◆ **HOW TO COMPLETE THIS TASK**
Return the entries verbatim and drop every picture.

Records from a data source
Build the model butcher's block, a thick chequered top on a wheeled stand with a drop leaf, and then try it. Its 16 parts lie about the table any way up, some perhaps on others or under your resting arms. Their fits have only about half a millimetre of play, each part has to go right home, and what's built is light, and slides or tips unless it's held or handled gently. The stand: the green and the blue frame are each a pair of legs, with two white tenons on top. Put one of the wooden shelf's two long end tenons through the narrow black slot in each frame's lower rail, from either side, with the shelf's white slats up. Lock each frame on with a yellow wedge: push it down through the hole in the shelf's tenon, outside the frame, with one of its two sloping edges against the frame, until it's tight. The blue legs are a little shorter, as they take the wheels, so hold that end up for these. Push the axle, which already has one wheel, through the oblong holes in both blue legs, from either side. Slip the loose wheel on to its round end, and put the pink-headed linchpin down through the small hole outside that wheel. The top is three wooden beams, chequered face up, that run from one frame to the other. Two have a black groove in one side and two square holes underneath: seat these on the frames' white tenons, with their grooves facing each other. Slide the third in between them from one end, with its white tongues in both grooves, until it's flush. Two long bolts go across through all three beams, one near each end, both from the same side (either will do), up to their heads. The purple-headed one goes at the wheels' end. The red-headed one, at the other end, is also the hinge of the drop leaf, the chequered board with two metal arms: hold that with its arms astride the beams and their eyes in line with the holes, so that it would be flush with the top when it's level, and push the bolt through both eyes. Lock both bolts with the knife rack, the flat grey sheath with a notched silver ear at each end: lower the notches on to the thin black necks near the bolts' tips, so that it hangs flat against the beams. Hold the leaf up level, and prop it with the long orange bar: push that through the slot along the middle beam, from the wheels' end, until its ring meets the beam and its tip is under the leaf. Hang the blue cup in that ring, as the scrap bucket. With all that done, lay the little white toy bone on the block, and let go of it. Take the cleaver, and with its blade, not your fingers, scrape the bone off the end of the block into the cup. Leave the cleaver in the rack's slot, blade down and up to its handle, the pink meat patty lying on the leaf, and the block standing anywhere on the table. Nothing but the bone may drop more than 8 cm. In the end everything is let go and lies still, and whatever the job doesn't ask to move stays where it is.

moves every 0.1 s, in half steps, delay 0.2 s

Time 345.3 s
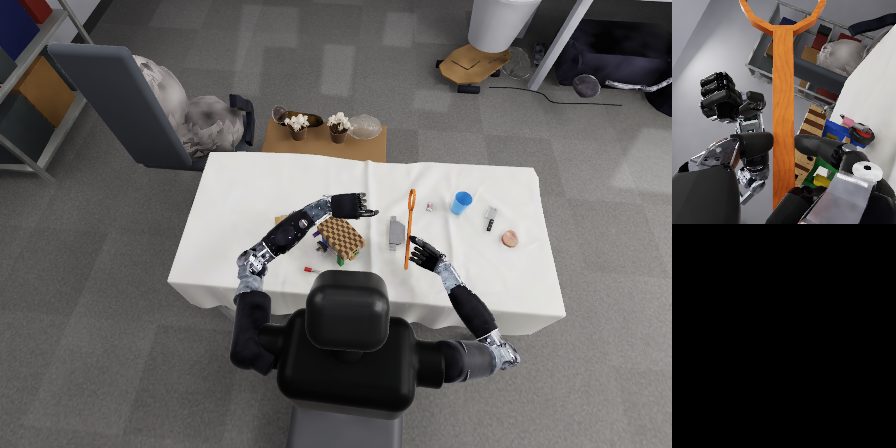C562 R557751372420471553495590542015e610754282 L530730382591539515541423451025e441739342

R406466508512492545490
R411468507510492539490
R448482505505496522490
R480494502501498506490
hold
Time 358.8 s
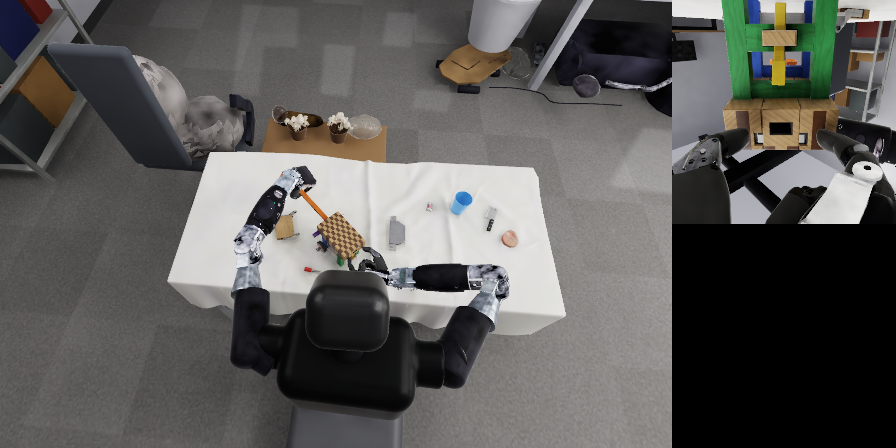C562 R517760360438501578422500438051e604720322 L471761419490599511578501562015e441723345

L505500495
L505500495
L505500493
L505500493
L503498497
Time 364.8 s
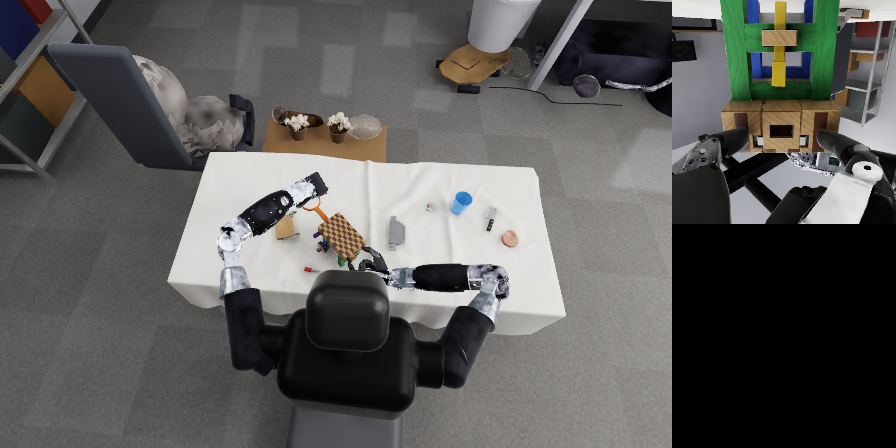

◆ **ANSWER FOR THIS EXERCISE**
Build the model butcher's block, a thick chequered top on a wheeled stand with a drop leaf, and then try it. Its 16 parts lie about the table any way up, some perhaps on others or under your resting arms. Their fits have only about half a millimetre of play, each part has to go right home, and what's built is light, and slides or tips unless it's held or handled gently. The stand: the green and the blue frame are each a pair of legs, with two white tenons on top. Put one of the wooden shelf's two long end tenons through the narrow black slot in each frame's lower rail, from either side, with the shelf's white slats up. Lock each frame on with a yellow wedge: push it down through the hole in the shelf's tenon, outside the frame, with one of its two sloping edges against the frame, until it's tight. The blue legs are a little shorter, as they take the wheels, so hold that end up for these. Push the axle, which already has one wheel, through the oblong holes in both blue legs, from either side. Slip the loose wheel on to its round end, and put the pink-headed linchpin down through the small hole outside that wheel. The top is three wooden beams, chequered face up, that run from one frame to the other. Two have a black groove in one side and two square holes underneath: seat these on the frames' white tenons, with their grooves facing each other. Slide the third in between them from one end, with its white tongues in both grooves, until it's flush. Two long bolts go across through all three beams, one near each end, both from the same side (either will do), up to their heads. The purple-headed one goes at the wheels' end. The red-headed one, at the other end, is also the hinge of the drop leaf, the chequered board with two metal arms: hold that with its arms astride the beams and their eyes in line with the holes, so that it would be flush with the top when it's level, and push the bolt through both eyes. Lock both bolts with the knife rack, the flat grey sheath with a notched silver ear at each end: lower the notches on to the thin black necks near the bolts' tips, so that it hangs flat against the beams. Hold the leaf up level, and prop it with the long orange bar: push that through the slot along the middle beam, from the wheels' end, until its ring meets the beam and its tip is under the leaf. Hang the blue cup in that ring, as the scrap bucket. With all that done, lay the little white toy bone on the block, and let go of it. Take the cleaver, and with its blade, not your fingers, scrape the bone off the end of the block into the cup. Leave the cleaver in the rack's slot, blade down and up to its handle, the pink meat patty lying on the leaf, and the block standing anywhere on the table. Nothing but the bone may drop more than 8 cm. In the end everything is let go and lies still, and whatever the job doesn't ask to move stays where it is.

moves every 0.1 s, in half steps, delay 0.2 s

Time 345.3 s
C562 R557751372420471553495590542015e610754282 L530730382591539515541423451025e441739342

R406466508512492545490
R411468507510492539490
R448482505505496522490
R480494502501498506490
hold
Time 358.8 s
C562 R517760360438501578422500438051e604720322 L471761419490599511578501562015e441723345

L505500495
L505500495
L505500493
L505500493
L503498497
Time 364.8 s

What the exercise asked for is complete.